Thursday, December 15, 2005


all men are jerks.


i knew i wasnt wrg from the start.i was so sure,i treated all men,boiis,males lyk SHIT.pure shit.i didnt care how i offended them.i dont even bother to look back n see how i've hurt some of them.it doesnt matter to me.cuz all men r jerks.worthless junk tt will b discarded after reproduction.


but after i met him,tings changed.i hated him.i was sure.he was as irritating as anything in the world.msging me everyday,asking to meet me after sch,after dance.some would say perseverence paid off.i guess so.


life was kinda sweet after tt.although he's not exactly rich,we managed to go to places tt werent expensive.more n more ppl knew abt us.some saying we look alike,asking if he was my brother.we had quarrels,fights,tears.going thru the fear of my parents finding out tgr.


soon after,i told my mum.not only did she not scold me,she approved of it.she even met him.we were delighted.we went for dinner when my dad was overseas.she allowed me to meet his parents.we thought this would last.
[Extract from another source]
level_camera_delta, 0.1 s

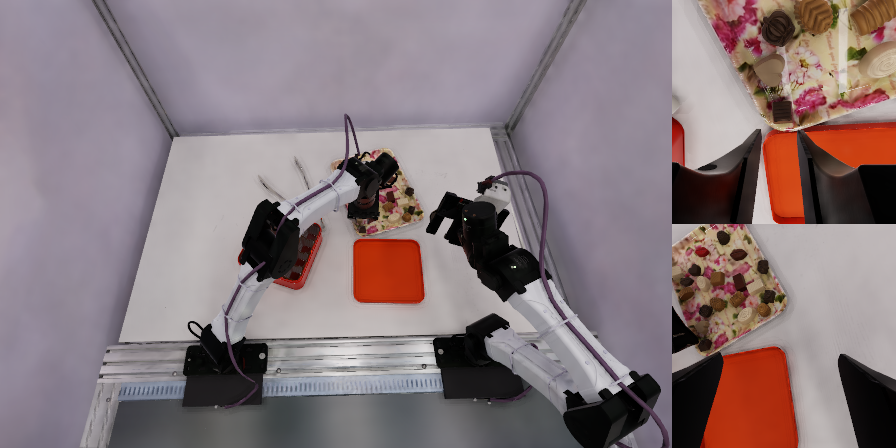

then my dad knew.days passed and he came over to my place during the renovations.he even helped to do up some of the extra tings lyk marking out the hole to drill,cleaning the dust off furniture.it was lyk a dream come true.


dinner tgr became a normal ting soon.he would come over and sit ard while my mum cook.he became more of a brother.he came over more n more often and stayed for long hours.we went to work together.did almost everyting tgr.


we got closer n closer.my parents found it too close.we had a talk ytd nite.i'm thankful for it though.although we're still tgr,i've learnt tt mayb i shouldnt give it my all.because ytd nite was a valuable nite.it showed many colours.


i will continue to hate men.even though i stopped for a period of tyme.the hate has come back.he's acting lyk my biological father.i hate him.i hate men lyk him.if a man loves u,he will be all out to protect.even to the point of shame,death.


but no.i took the blame.i'm sure i gave my all.did he?i dont know.i went thru hunger,pain,torture ytd.i did it to myself.no one bothered.no one is worth my love.no one.


i am sad.but not heartbroken.i expected sth lyk this.but never to the point of having a guy with the exact same character as my biological father.i will not allow myself to be tortured again.never.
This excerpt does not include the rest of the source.